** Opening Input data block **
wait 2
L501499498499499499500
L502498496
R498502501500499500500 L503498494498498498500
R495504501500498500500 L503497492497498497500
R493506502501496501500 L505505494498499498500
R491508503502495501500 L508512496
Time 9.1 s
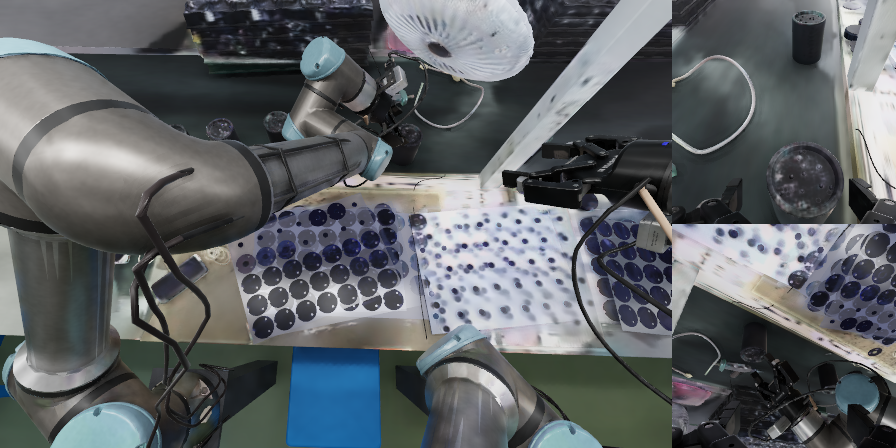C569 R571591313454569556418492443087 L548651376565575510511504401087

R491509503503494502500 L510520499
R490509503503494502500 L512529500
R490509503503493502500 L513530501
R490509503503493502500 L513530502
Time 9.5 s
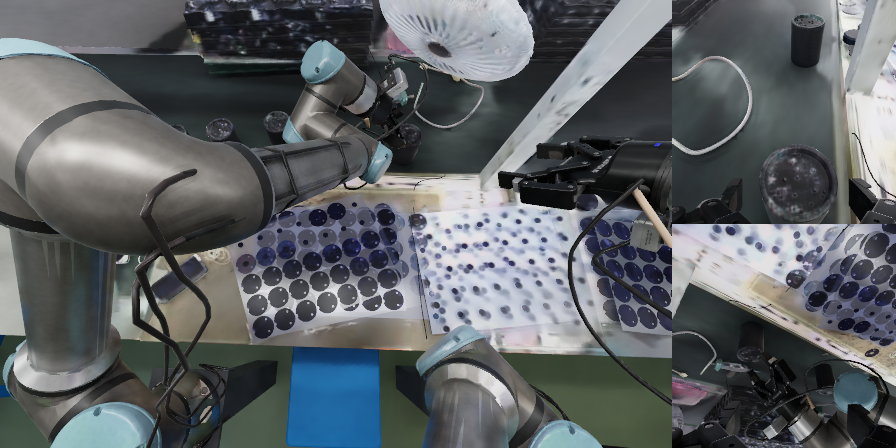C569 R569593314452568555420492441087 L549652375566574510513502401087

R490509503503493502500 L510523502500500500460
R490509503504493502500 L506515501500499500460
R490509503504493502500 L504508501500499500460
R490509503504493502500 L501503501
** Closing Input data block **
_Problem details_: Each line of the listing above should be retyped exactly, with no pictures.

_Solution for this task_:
wait 2
L501499498499499499500
L502498496
R498502501500499500500 L503498494498498498500
R495504501500498500500 L503497492497498497500
R493506502501496501500 L505505494498499498500
R491508503502495501500 L508512496
Time 9.1 s
C569 R571591313454569556418492443087 L548651376565575510511504401087

R491509503503494502500 L510520499
R490509503503494502500 L512529500
R490509503503493502500 L513530501
R490509503503493502500 L513530502
Time 9.5 s
C569 R569593314452568555420492441087 L549652375566574510513502401087

R490509503503493502500 L510523502500500500460
R490509503504493502500 L506515501500499500460
R490509503504493502500 L504508501500499500460
R490509503504493502500 L501503501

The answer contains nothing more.